Load steps with user-defined functions
Guide objective
This guide focuses on how to use target database user-defined functions (UDFs) in Agile Data Engine loads.
Snowflake
See also:
Examples
Creating or replacing a function in a load step
In this example, data is generated to target table STG_GENERATED_DATA with a user-defined function written in Python. Note that this example uses built-in ADE variables target_schema and target_entity_name.
The following load steps are defined:
Truncate the target table in the first load step:
1. LOAD STEP NAME: truncate table
With SQL:
truncate table <target_schema>.<target_entity_name>
Create or replace temporary function:
2. LOAD STEP NAME: create_or_replace_temporary_function
With SQL:
create or replace temporary function <target_schema>.fake(
locale VARCHAR, seed INTEGER)
returns variant
language python
runtime_version = '3.8'
packages = ('faker','simplejson')
handler = 'fake'
as
$$
import simplejson as json
from faker import Faker
def fake(locale, seed):
fake = Faker(locale)
Faker.seed(seed)
results = {}
results['name'] = fake.name()
results['phone'] = fake.phone_number()
results['comp_name'] = fake.company()
data = json.dumps(results)
return json.loads(data)
$$;
Inserting generated data by calling the created UDF:
3. LOAD STEP NAME: insert_fake_data
With SQL:
insert into <target_schema>.<target_entity_name>
with faker as (
select
seq4() as rn,
<target_schema>.fake('fi_FI', rn) as rs
from table(generator(rowcount => 10000)))
select
date_part(epoch_millisecond, current_timestamp()) as stg_batch_id,
current_timestamp() as stg_create_time,
'faker' as stg_source_system,
'generated_data' as stg_source_entity,
'N/A' as stg_file_name,
rn,
rs:name::string as name,
rs:phone::string as phone,
rs:comp_name::string as comp_name
from faker;
Entity attributes in ADE:
Load steps in ADE:
Example package in Github
This example is available as an ADE package in GitHub. Packages can be imported with Import Package.
Using EXECUTE IMMEDIATE
With EXECUTE IMMEDIATE, you can execute SQL and Snowflake Scripting statements without creating a function object.
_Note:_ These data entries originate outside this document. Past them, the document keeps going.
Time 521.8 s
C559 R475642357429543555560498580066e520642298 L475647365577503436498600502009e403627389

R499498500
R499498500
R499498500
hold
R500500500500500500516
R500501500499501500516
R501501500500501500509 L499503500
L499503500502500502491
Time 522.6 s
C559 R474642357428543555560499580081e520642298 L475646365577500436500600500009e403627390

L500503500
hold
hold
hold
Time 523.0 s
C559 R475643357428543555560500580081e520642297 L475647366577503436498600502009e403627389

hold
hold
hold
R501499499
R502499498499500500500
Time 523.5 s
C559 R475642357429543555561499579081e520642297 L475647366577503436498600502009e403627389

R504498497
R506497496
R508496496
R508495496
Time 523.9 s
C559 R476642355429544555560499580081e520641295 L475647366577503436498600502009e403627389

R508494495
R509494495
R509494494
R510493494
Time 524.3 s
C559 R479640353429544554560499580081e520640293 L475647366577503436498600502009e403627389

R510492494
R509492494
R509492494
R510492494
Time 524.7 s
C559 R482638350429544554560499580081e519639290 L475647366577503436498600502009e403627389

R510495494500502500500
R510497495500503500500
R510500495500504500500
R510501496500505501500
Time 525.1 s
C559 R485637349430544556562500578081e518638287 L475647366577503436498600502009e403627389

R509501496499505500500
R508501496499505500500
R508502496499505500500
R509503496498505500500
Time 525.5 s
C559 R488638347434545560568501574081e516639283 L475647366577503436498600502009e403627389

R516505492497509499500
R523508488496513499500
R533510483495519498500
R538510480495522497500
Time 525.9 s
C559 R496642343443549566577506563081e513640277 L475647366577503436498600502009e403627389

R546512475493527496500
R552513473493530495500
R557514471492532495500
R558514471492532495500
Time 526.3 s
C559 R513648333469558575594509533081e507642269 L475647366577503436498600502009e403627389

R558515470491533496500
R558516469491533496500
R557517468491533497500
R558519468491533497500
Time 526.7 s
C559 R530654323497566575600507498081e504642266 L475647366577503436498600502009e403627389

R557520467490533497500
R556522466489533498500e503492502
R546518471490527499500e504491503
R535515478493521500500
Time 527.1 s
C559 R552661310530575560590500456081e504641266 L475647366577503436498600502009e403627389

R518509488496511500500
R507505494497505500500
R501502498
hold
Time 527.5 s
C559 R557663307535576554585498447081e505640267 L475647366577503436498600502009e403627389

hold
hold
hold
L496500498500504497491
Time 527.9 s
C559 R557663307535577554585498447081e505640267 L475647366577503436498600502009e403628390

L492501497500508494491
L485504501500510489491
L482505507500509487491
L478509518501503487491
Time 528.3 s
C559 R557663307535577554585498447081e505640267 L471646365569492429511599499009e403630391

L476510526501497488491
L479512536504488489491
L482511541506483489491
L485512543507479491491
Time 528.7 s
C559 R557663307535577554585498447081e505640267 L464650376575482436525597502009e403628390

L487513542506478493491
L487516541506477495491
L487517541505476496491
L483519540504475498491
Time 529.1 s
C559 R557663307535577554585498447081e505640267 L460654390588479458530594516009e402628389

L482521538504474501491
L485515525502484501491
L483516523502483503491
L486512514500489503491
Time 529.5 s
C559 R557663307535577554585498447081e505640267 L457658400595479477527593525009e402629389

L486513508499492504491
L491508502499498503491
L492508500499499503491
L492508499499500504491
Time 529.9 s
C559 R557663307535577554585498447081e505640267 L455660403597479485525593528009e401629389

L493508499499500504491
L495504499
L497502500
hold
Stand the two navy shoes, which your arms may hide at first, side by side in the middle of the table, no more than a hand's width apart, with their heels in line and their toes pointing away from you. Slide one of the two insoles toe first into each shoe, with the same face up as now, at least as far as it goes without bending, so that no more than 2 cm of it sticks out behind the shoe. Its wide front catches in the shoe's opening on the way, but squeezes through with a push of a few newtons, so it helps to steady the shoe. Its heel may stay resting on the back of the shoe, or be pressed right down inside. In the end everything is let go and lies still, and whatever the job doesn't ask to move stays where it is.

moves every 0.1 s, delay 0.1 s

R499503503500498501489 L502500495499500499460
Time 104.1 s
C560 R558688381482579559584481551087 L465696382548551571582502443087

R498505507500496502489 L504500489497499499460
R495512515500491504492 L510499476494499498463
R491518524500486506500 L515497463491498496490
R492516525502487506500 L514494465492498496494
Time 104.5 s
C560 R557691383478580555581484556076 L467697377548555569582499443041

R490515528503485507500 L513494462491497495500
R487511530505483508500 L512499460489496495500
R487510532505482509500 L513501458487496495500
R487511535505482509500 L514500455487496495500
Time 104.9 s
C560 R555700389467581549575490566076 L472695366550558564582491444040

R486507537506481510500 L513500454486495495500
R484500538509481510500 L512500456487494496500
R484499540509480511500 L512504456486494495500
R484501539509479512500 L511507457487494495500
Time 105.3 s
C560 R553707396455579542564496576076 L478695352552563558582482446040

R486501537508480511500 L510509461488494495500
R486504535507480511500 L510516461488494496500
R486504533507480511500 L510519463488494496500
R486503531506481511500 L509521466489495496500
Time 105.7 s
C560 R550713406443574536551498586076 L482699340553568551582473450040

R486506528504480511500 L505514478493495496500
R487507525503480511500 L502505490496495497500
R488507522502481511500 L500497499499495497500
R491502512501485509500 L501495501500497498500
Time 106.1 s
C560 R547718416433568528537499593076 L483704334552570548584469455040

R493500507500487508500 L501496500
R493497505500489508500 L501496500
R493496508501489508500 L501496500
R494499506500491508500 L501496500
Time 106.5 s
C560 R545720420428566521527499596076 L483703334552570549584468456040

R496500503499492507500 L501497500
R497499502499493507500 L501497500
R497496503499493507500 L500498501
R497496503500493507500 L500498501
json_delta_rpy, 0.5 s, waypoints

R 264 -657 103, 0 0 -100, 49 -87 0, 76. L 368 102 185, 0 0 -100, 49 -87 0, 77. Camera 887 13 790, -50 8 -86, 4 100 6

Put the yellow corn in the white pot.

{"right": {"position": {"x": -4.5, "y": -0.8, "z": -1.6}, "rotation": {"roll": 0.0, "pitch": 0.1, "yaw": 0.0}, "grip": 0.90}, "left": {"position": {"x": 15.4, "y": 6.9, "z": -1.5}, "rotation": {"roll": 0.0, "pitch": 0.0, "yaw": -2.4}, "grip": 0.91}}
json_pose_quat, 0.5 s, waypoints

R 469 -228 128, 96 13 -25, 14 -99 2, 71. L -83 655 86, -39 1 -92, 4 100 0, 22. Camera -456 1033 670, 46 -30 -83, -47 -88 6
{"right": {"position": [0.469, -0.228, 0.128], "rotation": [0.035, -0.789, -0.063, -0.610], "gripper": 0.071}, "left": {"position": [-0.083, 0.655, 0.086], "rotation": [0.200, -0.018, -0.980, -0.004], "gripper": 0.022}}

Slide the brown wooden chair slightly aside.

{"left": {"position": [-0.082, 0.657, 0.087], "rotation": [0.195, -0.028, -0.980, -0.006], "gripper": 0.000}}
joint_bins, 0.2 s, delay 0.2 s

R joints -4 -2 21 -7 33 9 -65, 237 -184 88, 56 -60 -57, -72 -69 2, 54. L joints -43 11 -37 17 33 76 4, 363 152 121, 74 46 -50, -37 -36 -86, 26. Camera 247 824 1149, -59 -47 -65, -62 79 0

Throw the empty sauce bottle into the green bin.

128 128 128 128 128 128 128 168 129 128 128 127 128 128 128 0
Use EXECUTE IMMEDIATE in a load step as follows:
LOAD STEP NAME: execute_immediate
With SQL:
EXECUTE IMMEDIATE $$
DECLARE
...
BEGIN
...
END;
$$
;
BigQuery
See also:
Examples
Using temporary functions in load steps
With BigQuery temporary functions in ADE load steps, you can use logic which could be difficult to implement with SQL.
In this example, a temporary function is created to generate test data. Javascript library faker is used to generate the data. Generated data is inserted into target entity STG_TEST_DATA.
Note that this example uses built-in ADE variables target_schema and target_entity_name.
The following load steps are added:
1. LOAD STEP NAME: truncate_table
With SQL:
truncate table <target_schema>.<target_entity_name>
Load step with temporary function and insert statement are added to same load step:
2. LOAD STEP NAME: generate_and_insert_dummy_data
With SQL:
CREATE TEMP FUNCTION entity(seed INT64)
RETURNS STRUCT<name String, phone String, ipv6 String, comp_name String>
LANGUAGE js
AS """
var f = getFaker()
f.seed(Number(seed))
var t = {};
t.name = f.name.findName();
t.phone = f.phone.phoneNumber('358-###-###-###')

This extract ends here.